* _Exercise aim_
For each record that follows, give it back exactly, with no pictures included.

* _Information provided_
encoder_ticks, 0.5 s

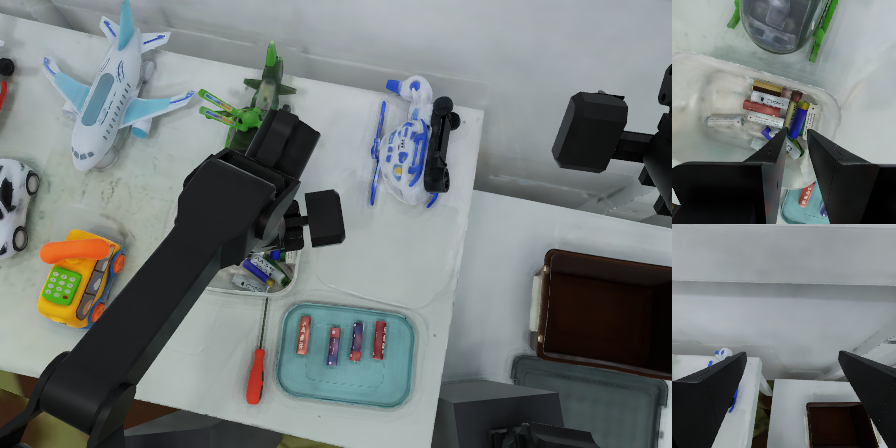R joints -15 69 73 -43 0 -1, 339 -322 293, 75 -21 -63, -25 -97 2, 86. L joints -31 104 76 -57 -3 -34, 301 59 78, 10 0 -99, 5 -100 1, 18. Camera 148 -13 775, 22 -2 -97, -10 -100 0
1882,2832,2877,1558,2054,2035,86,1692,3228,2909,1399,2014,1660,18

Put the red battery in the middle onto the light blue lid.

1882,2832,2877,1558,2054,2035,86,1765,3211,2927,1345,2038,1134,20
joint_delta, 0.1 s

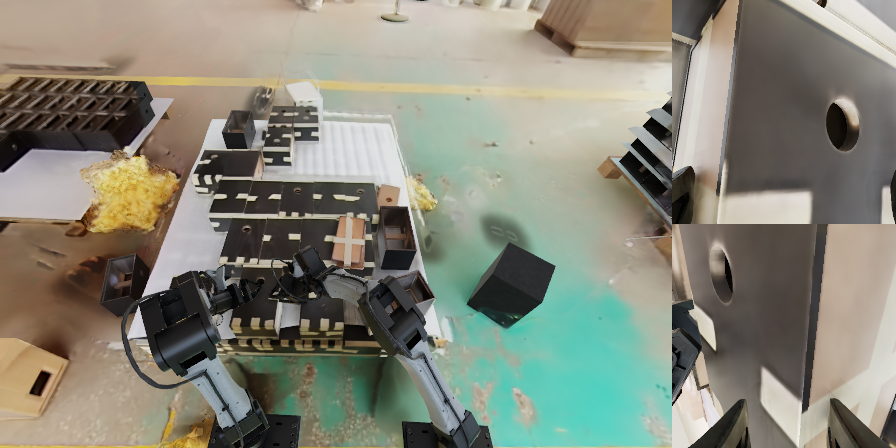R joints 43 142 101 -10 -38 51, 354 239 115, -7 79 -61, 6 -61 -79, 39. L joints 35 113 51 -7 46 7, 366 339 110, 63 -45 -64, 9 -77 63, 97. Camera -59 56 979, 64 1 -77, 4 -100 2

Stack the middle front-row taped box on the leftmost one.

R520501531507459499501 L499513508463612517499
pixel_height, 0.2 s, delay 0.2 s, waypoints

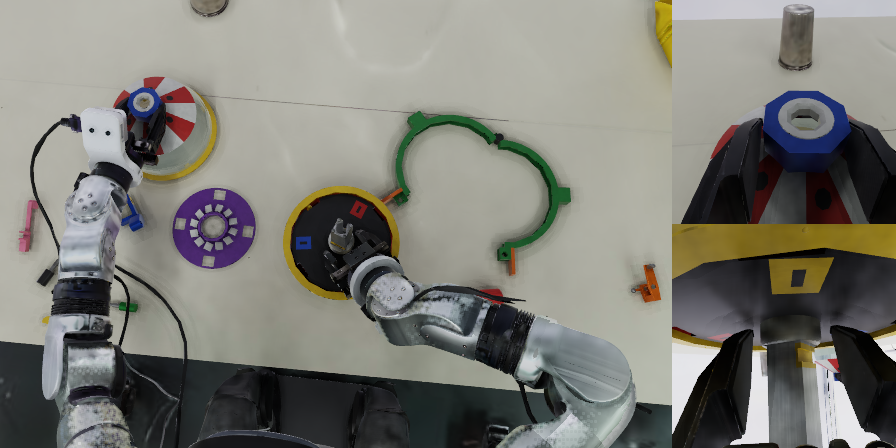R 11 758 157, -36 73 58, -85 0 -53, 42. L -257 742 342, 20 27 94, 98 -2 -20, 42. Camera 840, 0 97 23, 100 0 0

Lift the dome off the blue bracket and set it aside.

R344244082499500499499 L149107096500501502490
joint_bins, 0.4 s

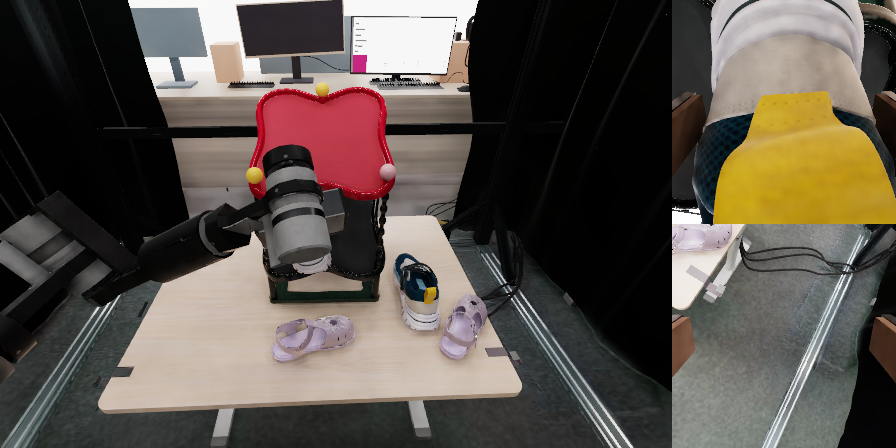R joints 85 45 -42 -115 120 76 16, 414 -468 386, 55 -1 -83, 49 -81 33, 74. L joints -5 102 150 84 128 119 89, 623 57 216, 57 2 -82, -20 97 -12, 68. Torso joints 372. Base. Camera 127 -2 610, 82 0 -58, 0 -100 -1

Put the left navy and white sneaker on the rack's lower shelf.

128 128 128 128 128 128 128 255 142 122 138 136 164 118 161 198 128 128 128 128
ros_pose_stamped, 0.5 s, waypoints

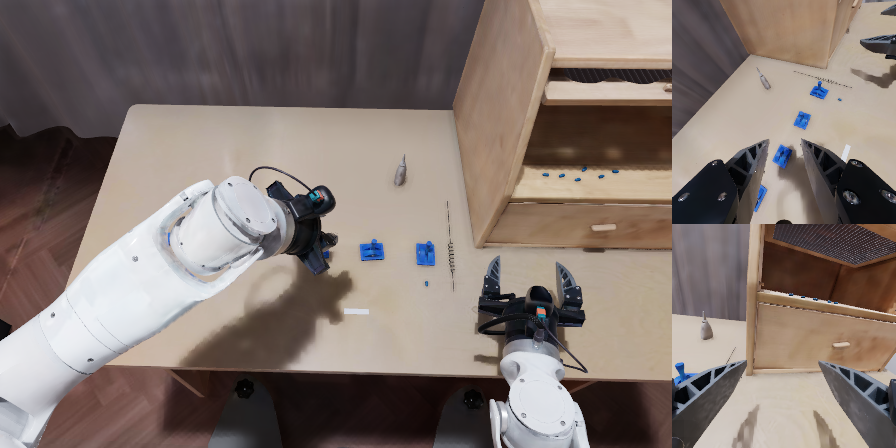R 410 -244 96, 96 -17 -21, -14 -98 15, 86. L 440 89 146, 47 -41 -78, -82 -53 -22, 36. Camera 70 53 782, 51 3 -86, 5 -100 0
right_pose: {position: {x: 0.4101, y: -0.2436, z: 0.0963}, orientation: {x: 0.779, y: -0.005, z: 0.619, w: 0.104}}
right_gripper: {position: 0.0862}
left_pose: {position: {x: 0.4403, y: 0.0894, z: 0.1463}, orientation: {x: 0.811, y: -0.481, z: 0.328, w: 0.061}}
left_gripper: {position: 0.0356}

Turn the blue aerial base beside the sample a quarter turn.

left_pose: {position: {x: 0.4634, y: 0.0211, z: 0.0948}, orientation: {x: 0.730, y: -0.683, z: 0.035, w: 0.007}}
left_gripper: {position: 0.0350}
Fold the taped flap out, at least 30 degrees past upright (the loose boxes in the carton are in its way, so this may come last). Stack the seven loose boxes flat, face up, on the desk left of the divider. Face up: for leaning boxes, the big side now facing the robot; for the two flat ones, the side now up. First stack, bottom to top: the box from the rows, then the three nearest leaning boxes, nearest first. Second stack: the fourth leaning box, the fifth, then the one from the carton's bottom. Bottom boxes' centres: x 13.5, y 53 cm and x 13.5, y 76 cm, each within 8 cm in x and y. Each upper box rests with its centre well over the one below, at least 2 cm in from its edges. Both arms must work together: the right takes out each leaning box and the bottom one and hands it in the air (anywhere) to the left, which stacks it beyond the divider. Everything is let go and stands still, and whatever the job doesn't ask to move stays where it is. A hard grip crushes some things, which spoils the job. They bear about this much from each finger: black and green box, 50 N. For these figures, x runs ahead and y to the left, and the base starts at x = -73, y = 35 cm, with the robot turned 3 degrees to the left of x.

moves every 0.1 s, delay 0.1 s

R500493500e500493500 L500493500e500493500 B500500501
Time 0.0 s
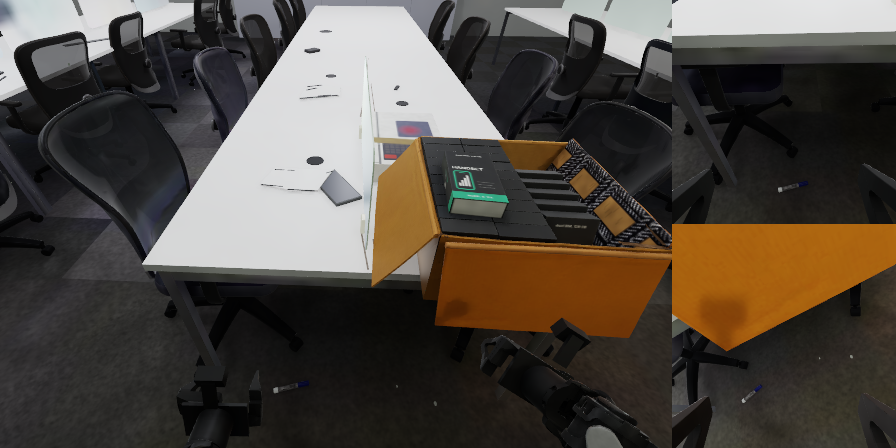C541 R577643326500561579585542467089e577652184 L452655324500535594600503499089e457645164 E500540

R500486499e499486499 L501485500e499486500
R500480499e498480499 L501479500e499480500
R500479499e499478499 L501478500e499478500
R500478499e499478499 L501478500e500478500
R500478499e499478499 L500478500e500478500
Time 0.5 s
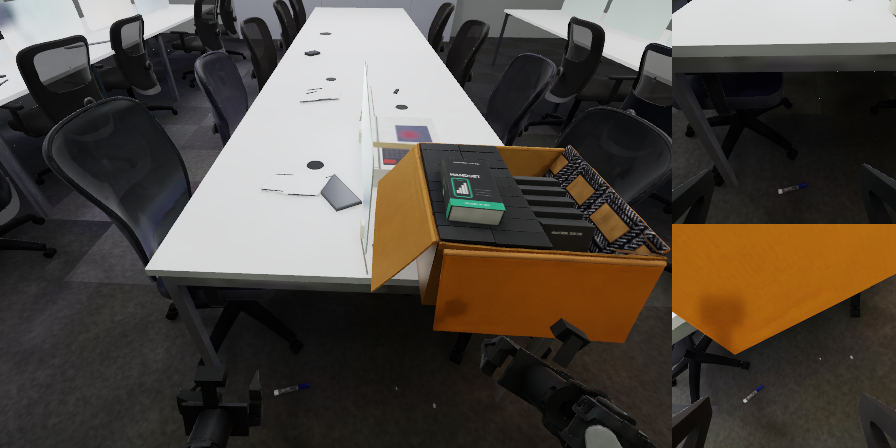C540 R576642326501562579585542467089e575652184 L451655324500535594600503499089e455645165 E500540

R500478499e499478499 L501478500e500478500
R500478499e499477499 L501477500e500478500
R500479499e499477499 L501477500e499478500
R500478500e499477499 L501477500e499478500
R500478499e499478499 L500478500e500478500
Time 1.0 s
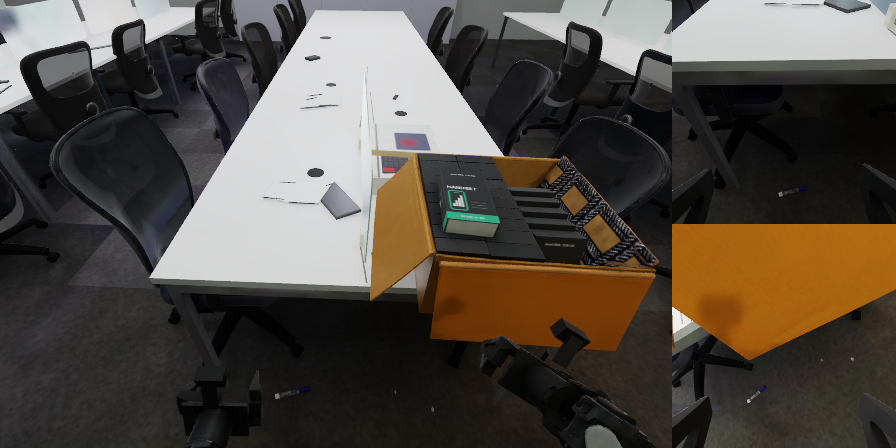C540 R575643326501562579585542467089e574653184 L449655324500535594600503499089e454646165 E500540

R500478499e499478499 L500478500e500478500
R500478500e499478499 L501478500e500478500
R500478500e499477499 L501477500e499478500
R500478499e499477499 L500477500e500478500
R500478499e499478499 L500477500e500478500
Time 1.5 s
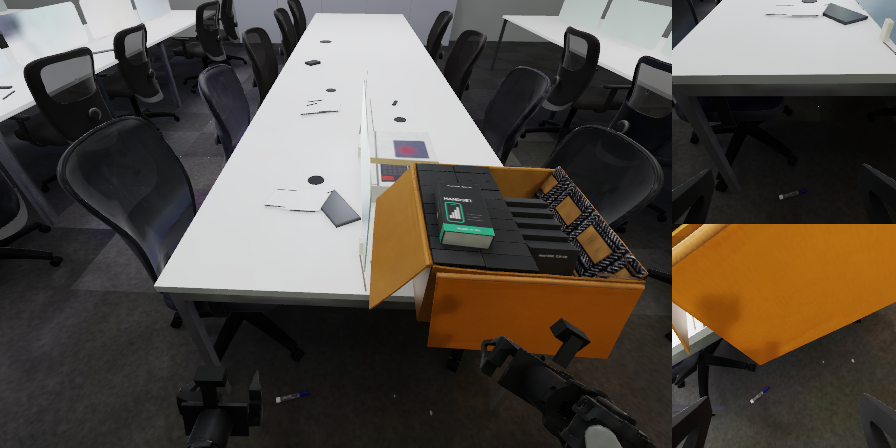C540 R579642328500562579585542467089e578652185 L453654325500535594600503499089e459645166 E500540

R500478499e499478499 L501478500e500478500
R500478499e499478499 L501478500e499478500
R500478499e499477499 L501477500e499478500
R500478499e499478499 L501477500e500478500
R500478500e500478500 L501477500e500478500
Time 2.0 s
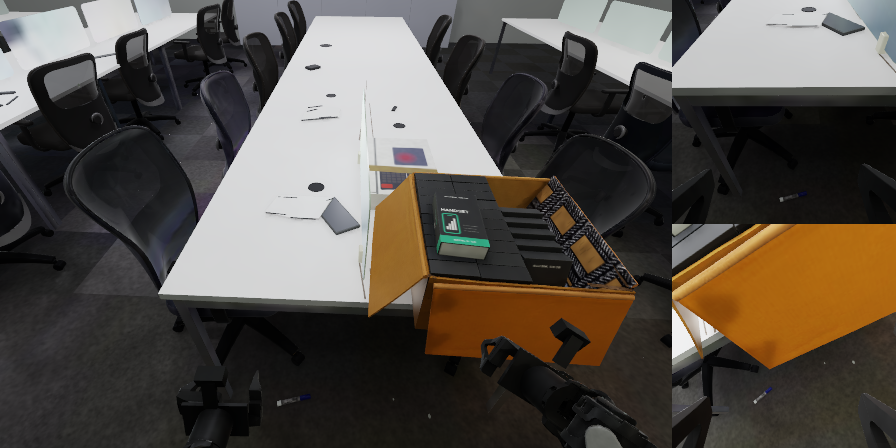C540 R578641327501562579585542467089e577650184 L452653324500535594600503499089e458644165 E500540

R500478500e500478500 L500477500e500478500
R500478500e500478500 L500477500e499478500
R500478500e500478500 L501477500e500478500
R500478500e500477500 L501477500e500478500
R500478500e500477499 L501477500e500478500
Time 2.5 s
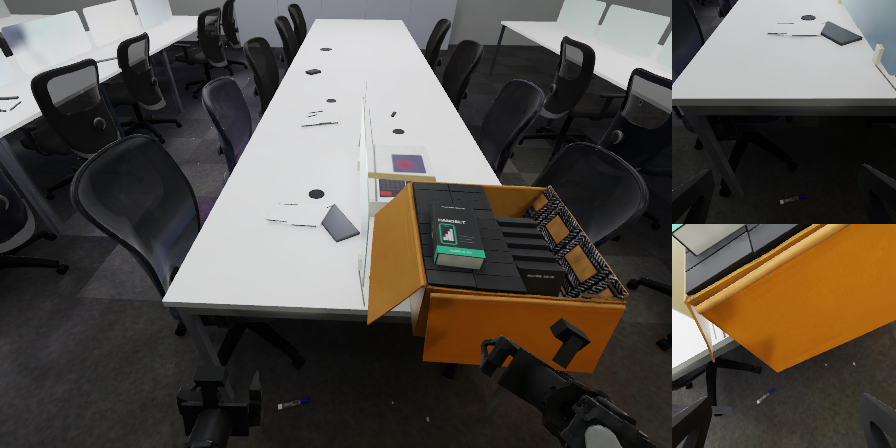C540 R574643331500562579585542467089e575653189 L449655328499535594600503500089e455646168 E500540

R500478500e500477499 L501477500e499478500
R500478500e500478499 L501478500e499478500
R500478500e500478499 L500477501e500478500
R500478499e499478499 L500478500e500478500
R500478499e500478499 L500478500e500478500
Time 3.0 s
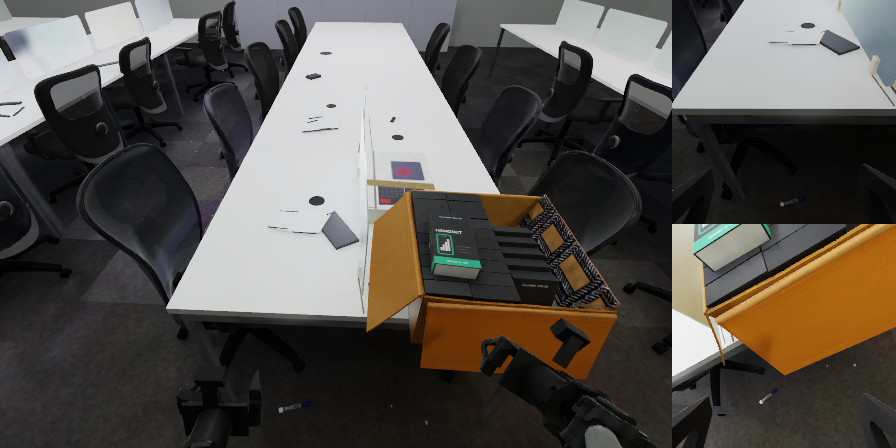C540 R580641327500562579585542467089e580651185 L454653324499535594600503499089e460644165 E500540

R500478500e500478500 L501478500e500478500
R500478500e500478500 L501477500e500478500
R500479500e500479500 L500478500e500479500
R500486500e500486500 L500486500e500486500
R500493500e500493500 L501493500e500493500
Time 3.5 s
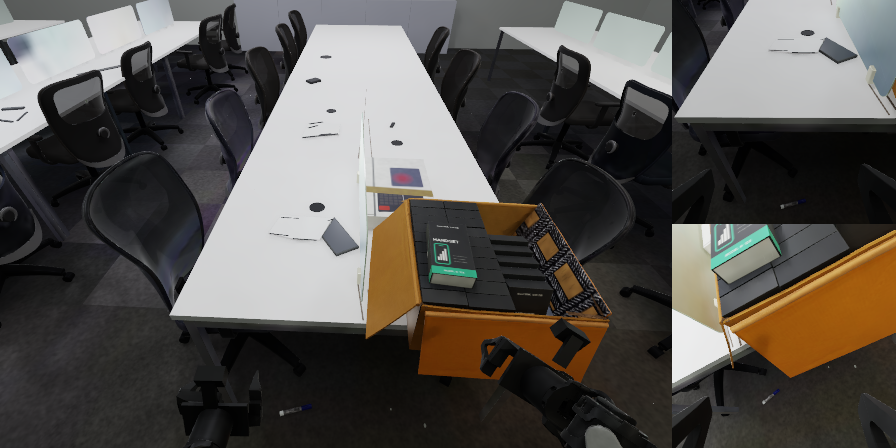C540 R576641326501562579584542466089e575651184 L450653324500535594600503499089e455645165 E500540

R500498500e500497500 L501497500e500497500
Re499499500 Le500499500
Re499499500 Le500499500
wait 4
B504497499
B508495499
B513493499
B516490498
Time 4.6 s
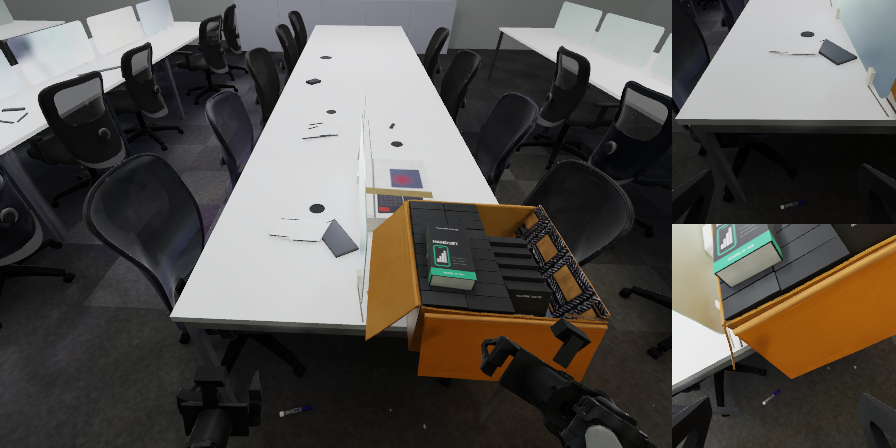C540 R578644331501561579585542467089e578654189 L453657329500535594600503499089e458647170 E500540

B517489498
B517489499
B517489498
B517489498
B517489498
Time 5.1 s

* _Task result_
encoder_ticks, 0.5 s

R joints -15 69 73 -43 0 -1, 339 -322 293, 75 -21 -63, -25 -97 2, 86. L joints -31 104 76 -57 -3 -34, 301 59 78, 10 0 -99, 5 -100 1, 18. Camera 148 -13 775, 22 -2 -97, -10 -100 0
1882,2832,2877,1558,2054,2035,86,1692,3228,2909,1399,2014,1660,18

Put the red battery in the middle onto the light blue lid.

1882,2832,2877,1558,2054,2035,86,1765,3211,2927,1345,2038,1134,20
joint_delta, 0.1 s

R joints 43 142 101 -10 -38 51, 354 239 115, -7 79 -61, 6 -61 -79, 39. L joints 35 113 51 -7 46 7, 366 339 110, 63 -45 -64, 9 -77 63, 97. Camera -59 56 979, 64 1 -77, 4 -100 2

Stack the middle front-row taped box on the leftmost one.

R520501531507459499501 L499513508463612517499
pixel_height, 0.2 s, delay 0.2 s, waypoints

R 11 758 157, -36 73 58, -85 0 -53, 42. L -257 742 342, 20 27 94, 98 -2 -20, 42. Camera 840, 0 97 23, 100 0 0

Lift the dome off the blue bracket and set it aside.

R344244082499500499499 L149107096500501502490
joint_bins, 0.4 s

R joints 85 45 -42 -115 120 76 16, 414 -468 386, 55 -1 -83, 49 -81 33, 74. L joints -5 102 150 84 128 119 89, 623 57 216, 57 2 -82, -20 97 -12, 68. Torso joints 372. Base. Camera 127 -2 610, 82 0 -58, 0 -100 -1

Put the left navy and white sneaker on the rack's lower shelf.

128 128 128 128 128 128 128 255 142 122 138 136 164 118 161 198 128 128 128 128
ros_pose_stamped, 0.5 s, waypoints

R 410 -244 96, 96 -17 -21, -14 -98 15, 86. L 440 89 146, 47 -41 -78, -82 -53 -22, 36. Camera 70 53 782, 51 3 -86, 5 -100 0
right_pose: {position: {x: 0.4101, y: -0.2436, z: 0.0963}, orientation: {x: 0.779, y: -0.005, z: 0.619, w: 0.104}}
right_gripper: {position: 0.0862}
left_pose: {position: {x: 0.4403, y: 0.0894, z: 0.1463}, orientation: {x: 0.811, y: -0.481, z: 0.328, w: 0.061}}
left_gripper: {position: 0.0356}

Turn the blue aerial base beside the sample a quarter turn.

left_pose: {position: {x: 0.4634, y: 0.0211, z: 0.0948}, orientation: {x: 0.730, y: -0.683, z: 0.035, w: 0.007}}
left_gripper: {position: 0.0350}
Fold the taped flap out, at least 30 degrees past upright (the loose boxes in the carton are in its way, so this may come last). Stack the seven loose boxes flat, face up, on the desk left of the divider. Face up: for leaning boxes, the big side now facing the robot; for the two flat ones, the side now up. First stack, bottom to top: the box from the rows, then the three nearest leaning boxes, nearest first. Second stack: the fourth leaning box, the fifth, then the one from the carton's bottom. Bottom boxes' centres: x 13.5, y 53 cm and x 13.5, y 76 cm, each within 8 cm in x and y. Each upper box rests with its centre well over the one below, at least 2 cm in from its edges. Both arms must work together: the right takes out each leaning box and the bottom one and hands it in the air (anywhere) to the left, which stacks it beyond the divider. Everything is let go and stands still, and whatever the job doesn't ask to move stays where it is. A hard grip crushes some things, which spoils the job. They bear about this much from each finger: black and green box, 50 N. For these figures, x runs ahead and y to the left, and the base starts at x = -73, y = 35 cm, with the robot turned 3 degrees to the left of x.

moves every 0.1 s, delay 0.1 s

R500493500e500493500 L500493500e500493500 B500500501
Time 0.0 s
C541 R577643326500561579585542467089e577652184 L452655324500535594600503499089e457645164 E500540

R500486499e499486499 L501485500e499486500
R500480499e498480499 L501479500e499480500
R500479499e499478499 L501478500e499478500
R500478499e499478499 L501478500e500478500
R500478499e499478499 L500478500e500478500
Time 0.5 s
C540 R576642326501562579585542467089e575652184 L451655324500535594600503499089e455645165 E500540

R500478499e499478499 L501478500e500478500
R500478499e499477499 L501477500e500478500
R500479499e499477499 L501477500e499478500
R500478500e499477499 L501477500e499478500
R500478499e499478499 L500478500e500478500
Time 1.0 s
C540 R575643326501562579585542467089e574653184 L449655324500535594600503499089e454646165 E500540

R500478499e499478499 L500478500e500478500
R500478500e499478499 L501478500e500478500
R500478500e499477499 L501477500e499478500
R500478499e499477499 L500477500e500478500
R500478499e499478499 L500477500e500478500
Time 1.5 s
C540 R579642328500562579585542467089e578652185 L453654325500535594600503499089e459645166 E500540

R500478499e499478499 L501478500e500478500
R500478499e499478499 L501478500e499478500
R500478499e499477499 L501477500e499478500
R500478499e499478499 L501477500e500478500
R500478500e500478500 L501477500e500478500
Time 2.0 s
C540 R578641327501562579585542467089e577650184 L452653324500535594600503499089e458644165 E500540

R500478500e500478500 L500477500e500478500
R500478500e500478500 L500477500e499478500
R500478500e500478500 L501477500e500478500
R500478500e500477500 L501477500e500478500
R500478500e500477499 L501477500e500478500
Time 2.5 s
C540 R574643331500562579585542467089e575653189 L449655328499535594600503500089e455646168 E500540

R500478500e500477499 L501477500e499478500
R500478500e500478499 L501478500e499478500
R500478500e500478499 L500477501e500478500
R500478499e499478499 L500478500e500478500
R500478499e500478499 L500478500e500478500
Time 3.0 s
C540 R580641327500562579585542467089e580651185 L454653324499535594600503499089e460644165 E500540

R500478500e500478500 L501478500e500478500
R500478500e500478500 L501477500e500478500
R500479500e500479500 L500478500e500479500
R500486500e500486500 L500486500e500486500
R500493500e500493500 L501493500e500493500
Time 3.5 s
C540 R576641326501562579584542466089e575651184 L450653324500535594600503499089e455645165 E500540

R500498500e500497500 L501497500e500497500
Re499499500 Le500499500
Re499499500 Le500499500
wait 4
B504497499
B508495499
B513493499
B516490498
Time 4.6 s
C540 R578644331501561579585542467089e578654189 L453657329500535594600503499089e458647170 E500540

B517489498
B517489499
B517489498
B517489498
B517489498
Time 5.1 s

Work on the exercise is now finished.